To better understand how WDQS can be improved (particularly in terms of scaling) we need a better understanding of our users and their use cases.
- Define the questions we want answered from the data we have
- Implement additional data collection if needed
- Work with analysts to answer those questions
Various questions consolidated from Search Platform virtual offsite
- 2% of queries are taking 95% of the server time: what are those 2% of queries doing? Can / should we restrict them? Are those broken bot queries, or actually valuable?
- what are the most expensive User Agents? Can we identify heavy users and work with them to reduce that load?
- what percentage of queries / which kind of queries care about the freshness of the data?
- how important is it to have the full graph to answer questions that people are asking? can we infer that from the queries data?
- do we have strongly connected components in the Wikidata graph? Can this be used to split the graph in sub graphs?

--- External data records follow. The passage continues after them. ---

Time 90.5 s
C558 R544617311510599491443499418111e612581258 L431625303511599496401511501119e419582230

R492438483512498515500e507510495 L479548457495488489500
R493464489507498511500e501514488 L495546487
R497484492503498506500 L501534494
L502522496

random notes from Search Platform virtual offsite:
- we need to pair someone who knows what to look for with someone who knows how to look for things (@Addshore and @JAllemandou?)
- Currently, we only log the queries. For search, we also log the results, maybe something similar could help answer our questions. Maybe that’s a lot of data. Even just the size of the response might be interesting.
- If we can find entities used in queries and can we group them. If queries are person A, person B, … we should be able to know that queries are about people.